France’s AMF regulator reports on ESG SPOT investigations at French fund managers

Move comes as part of tighter sustainable finance supervision.

Five French asset managers running SRI funds or integrating ESG into their investments received an interesting visitor in recent months as the country’s AMF securities regulator sent in a team of investigators to examine their sustainability policy, practices and reporting as part of tighter supervision.
The investigations carried out at five, unnamed French fund managers – called SPOT inspections by the AMF (standing for Supervision des Pratiques Opérationnelle et Thématique – operational and thematic supervision of practices), signal increased oversight of ESG in investment by the French authorities.
The AMF report on its investigation, just published, follows hard on a government review of Article 173 last month, reported by RI. It found that half of France’s 48 biggest financial services companies are falling short of its reporting requirements. The AMF report includes critiques and recommendations for best practice on Article 173 reporting by investors, although it was undertaken before the recent review and is not directly related.
The AMF says it wants to ensure SRI information provided to investors is fair, clear and non-misleading, and compliant with the investment and management process of funds companies. It has taken up sustainable finance as a strategic priority in its “#Supervision2022” initiative and chosen it as one of the first themes of the SPOT inspections, which started in 2018. The AMF also publishes regular reports on SRI in collective management, the third edition of which should be published in autumn 2019.
Since 2011, French asset management companies (AMCs) are required to publish information on how they factor in ESG into their investment policy.
In 2015, France also introduced its law on energy transition for green growth, with clear guidelines on ESG reporting requirements, in particular relating to climate change. The requirements of the law are regularly referred to as ‘Article 173’.In past reports, the AMF has flagged up concerns over shortcomings at fund managers, including out-of-date SRI procedures and lack of precision on methodology, data and operations, which it said made it difficult to ‘trace and justify’ changes to ESG scores and meant information to investors was unclear.

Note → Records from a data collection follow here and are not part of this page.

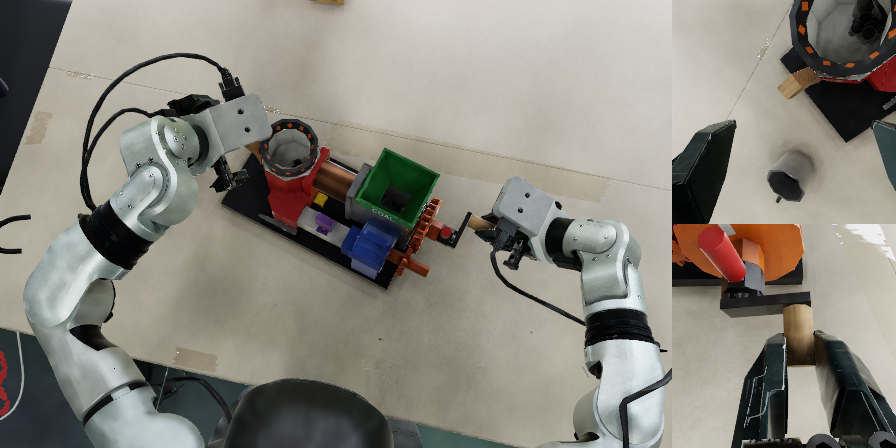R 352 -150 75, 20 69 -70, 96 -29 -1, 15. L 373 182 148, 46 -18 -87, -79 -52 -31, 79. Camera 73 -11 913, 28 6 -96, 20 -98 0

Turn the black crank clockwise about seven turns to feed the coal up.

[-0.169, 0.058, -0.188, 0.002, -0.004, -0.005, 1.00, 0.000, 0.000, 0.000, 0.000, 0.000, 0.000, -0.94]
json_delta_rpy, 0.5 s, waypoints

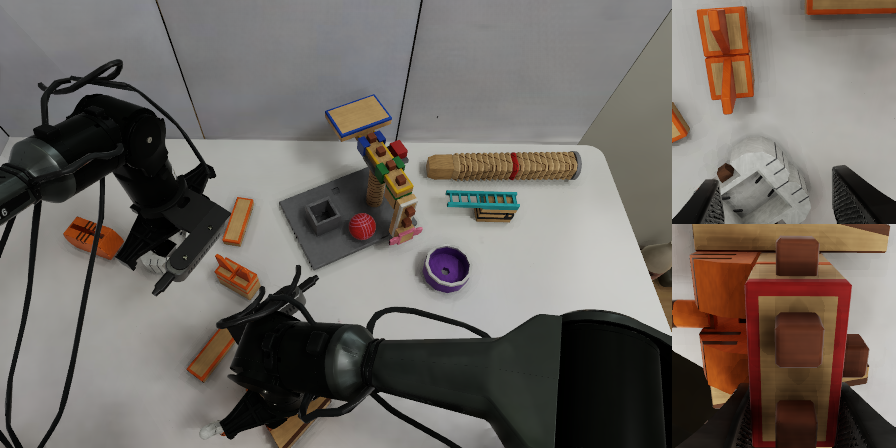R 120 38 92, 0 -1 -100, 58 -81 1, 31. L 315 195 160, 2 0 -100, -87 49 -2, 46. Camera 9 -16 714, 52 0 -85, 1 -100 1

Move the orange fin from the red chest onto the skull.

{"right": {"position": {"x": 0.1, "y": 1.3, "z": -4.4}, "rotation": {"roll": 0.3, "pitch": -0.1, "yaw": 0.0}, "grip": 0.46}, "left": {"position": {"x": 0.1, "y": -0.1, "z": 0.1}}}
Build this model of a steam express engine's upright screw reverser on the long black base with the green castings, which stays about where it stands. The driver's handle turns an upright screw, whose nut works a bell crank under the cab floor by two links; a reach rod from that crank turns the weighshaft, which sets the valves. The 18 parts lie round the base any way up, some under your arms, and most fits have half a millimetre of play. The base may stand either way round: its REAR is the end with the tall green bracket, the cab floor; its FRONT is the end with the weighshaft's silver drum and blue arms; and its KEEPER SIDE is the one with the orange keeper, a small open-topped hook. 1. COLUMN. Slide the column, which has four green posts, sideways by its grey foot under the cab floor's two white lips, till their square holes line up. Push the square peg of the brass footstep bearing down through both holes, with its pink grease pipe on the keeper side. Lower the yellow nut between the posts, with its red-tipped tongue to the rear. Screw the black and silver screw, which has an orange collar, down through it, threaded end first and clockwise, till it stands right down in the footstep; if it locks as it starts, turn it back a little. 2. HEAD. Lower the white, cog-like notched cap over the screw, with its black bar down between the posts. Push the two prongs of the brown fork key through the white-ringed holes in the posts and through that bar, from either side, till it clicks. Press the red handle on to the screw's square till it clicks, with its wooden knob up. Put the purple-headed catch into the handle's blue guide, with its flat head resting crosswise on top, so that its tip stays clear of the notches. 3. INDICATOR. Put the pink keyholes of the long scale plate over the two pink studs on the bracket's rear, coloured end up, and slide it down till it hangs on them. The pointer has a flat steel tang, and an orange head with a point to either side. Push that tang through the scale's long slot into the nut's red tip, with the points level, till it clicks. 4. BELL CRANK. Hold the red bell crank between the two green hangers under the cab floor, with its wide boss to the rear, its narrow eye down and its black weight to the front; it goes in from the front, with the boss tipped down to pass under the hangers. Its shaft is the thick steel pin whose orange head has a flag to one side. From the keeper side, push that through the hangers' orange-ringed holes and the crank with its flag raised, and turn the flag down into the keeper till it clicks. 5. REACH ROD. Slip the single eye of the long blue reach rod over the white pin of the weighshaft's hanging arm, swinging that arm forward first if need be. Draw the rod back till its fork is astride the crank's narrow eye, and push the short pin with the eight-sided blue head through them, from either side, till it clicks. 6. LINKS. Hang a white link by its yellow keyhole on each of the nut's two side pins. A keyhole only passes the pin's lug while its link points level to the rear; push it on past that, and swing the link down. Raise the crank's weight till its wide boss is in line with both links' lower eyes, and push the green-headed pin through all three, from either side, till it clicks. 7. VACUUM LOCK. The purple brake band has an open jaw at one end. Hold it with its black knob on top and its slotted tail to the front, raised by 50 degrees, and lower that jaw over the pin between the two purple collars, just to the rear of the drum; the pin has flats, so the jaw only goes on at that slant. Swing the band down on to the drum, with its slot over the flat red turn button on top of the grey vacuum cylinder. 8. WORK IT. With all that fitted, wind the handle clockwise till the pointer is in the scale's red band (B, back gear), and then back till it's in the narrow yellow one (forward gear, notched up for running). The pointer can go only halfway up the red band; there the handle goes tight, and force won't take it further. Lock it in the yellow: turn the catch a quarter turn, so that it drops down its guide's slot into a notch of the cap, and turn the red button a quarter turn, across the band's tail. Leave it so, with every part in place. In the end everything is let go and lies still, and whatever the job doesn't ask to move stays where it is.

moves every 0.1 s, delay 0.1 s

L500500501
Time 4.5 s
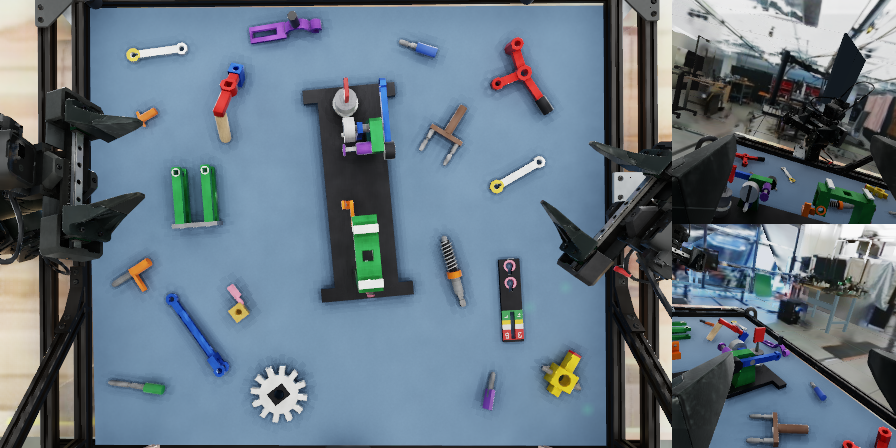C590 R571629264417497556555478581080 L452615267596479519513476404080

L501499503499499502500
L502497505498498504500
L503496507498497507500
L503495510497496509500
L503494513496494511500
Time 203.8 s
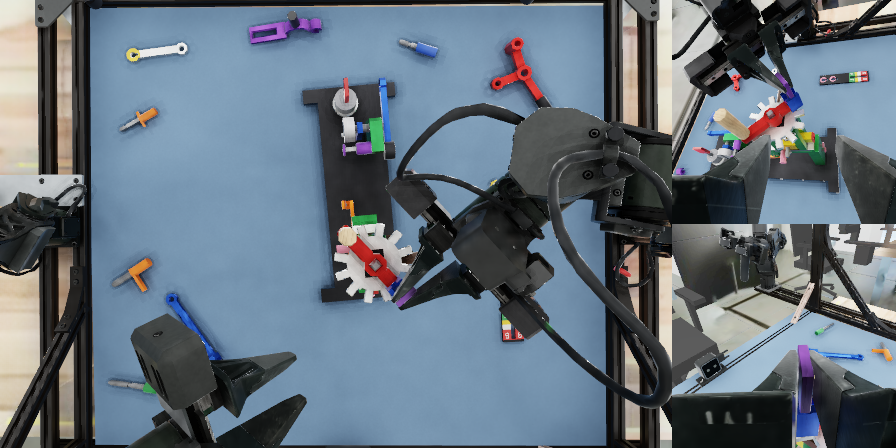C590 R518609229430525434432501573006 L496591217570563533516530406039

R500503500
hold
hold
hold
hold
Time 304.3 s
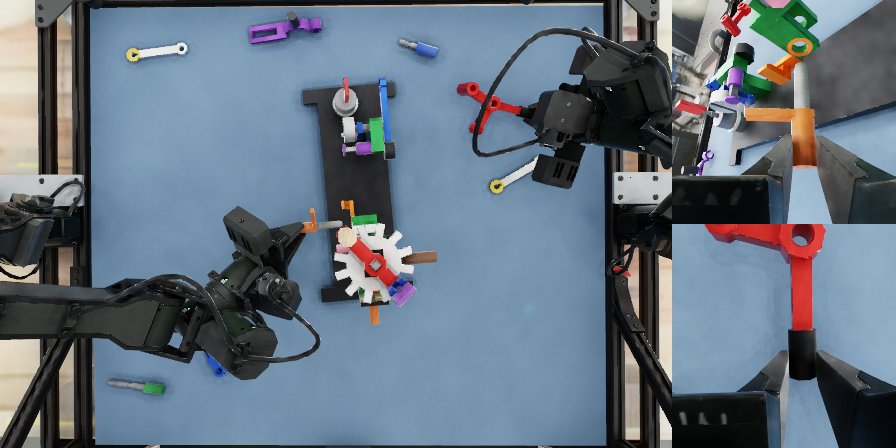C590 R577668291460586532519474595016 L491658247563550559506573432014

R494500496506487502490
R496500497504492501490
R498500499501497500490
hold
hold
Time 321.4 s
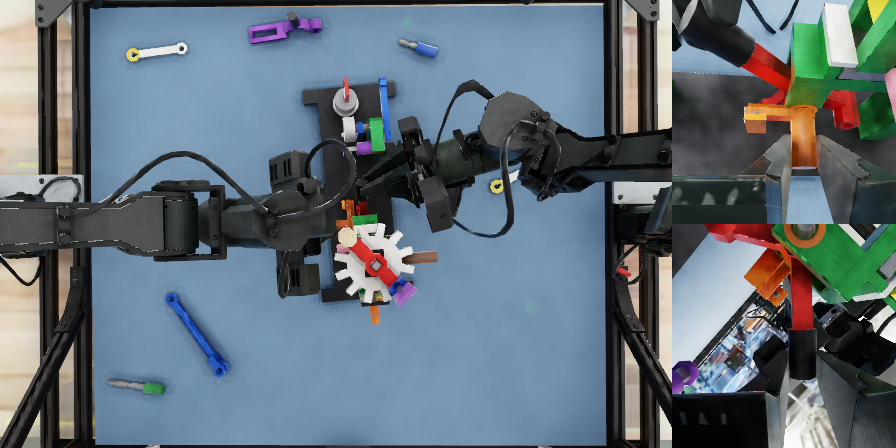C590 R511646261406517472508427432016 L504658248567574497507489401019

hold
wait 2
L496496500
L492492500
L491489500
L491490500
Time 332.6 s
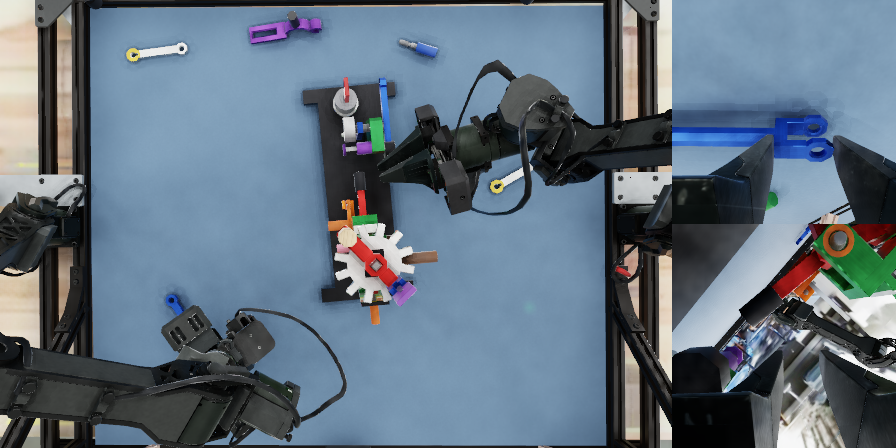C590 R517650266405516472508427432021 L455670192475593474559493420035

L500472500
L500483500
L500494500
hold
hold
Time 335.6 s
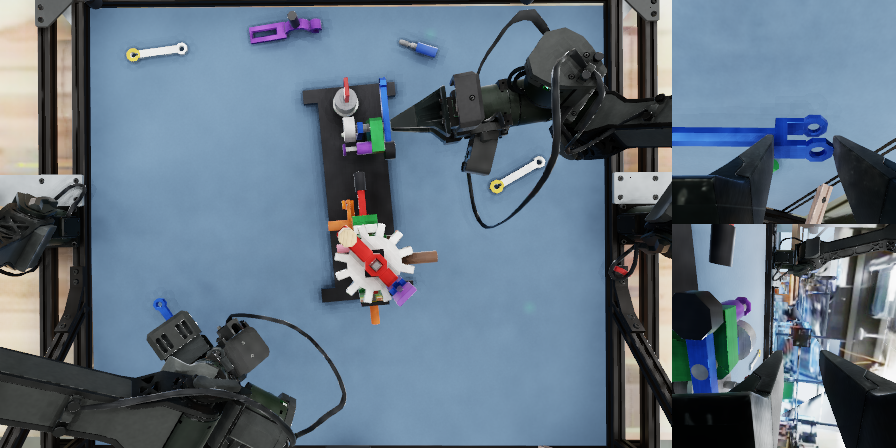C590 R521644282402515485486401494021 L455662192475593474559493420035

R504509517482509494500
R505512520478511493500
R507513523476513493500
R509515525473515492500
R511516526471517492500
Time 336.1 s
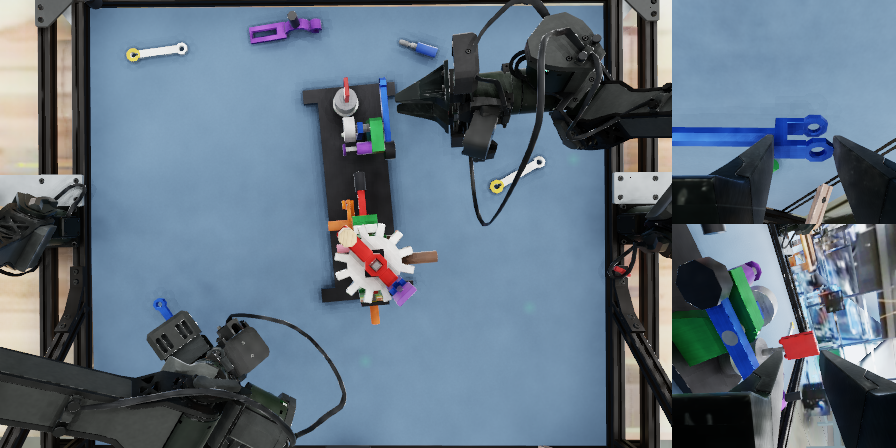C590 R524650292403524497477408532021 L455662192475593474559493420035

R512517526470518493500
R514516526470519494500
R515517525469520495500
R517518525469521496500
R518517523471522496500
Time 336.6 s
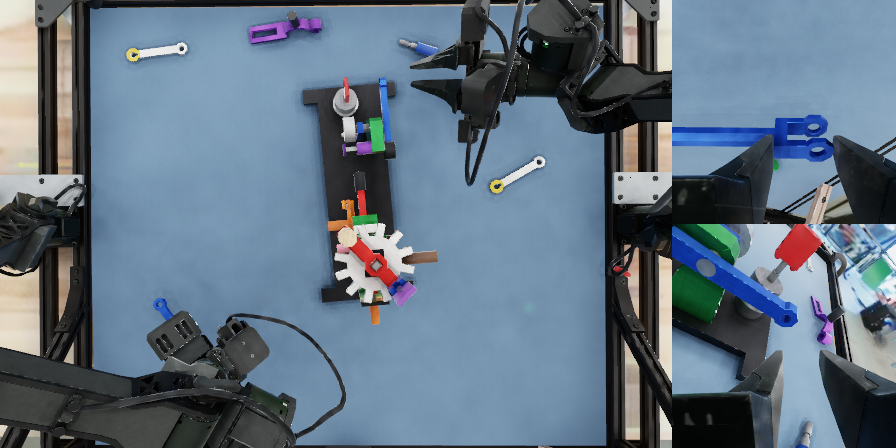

The recent SPOT inspections at the five AMCs examined how each firm is resourcing and organising its SRI investment and risk management procedures, including data used, ESG criteria, assesment of climate risk, rating of issuers, selection and exclusion of securities, and engagement policy. It looked at a sample of 4 to 6 securities in equities funds at each manager to see whether the ex ante and ex post information provided to investors was satisfactory.
The fund managers investigated, it said, ranged in size and were selected because of the SRI management claims in presentations to investors.
The regulator said it was generally happy with compliance at four of them, although it was critical of the quality of documentation on dialogue with issuers and the inclusion of stocks in SRI universes and investment decisions.
Notably, the AMF inspection team found that only one of the fund manager’s reported on its funds’ contribution to compliance with targets for limiting global warming and the energy and ecological transition. It also noted that the portfolios of the funds of three AMCs contain securities whose carbon footprint is high (in the automotive, utilities and chemicals sectors), but said this did not conflict with the SRI policies of the firm.
On corporate governance, it said fund manager reports on voting were not clear to investors on whether a resolution voted on had finally been adopted or not by the company targeted.
On Article 173, the AMF says manager reporting is “very heterogeneous”. It said one of the managers’ Article 173 information was unstructured and its presentation of its process unsubstantiated. Another AMC, it said, did not publish “Article 173” reports for funds for funds €500m.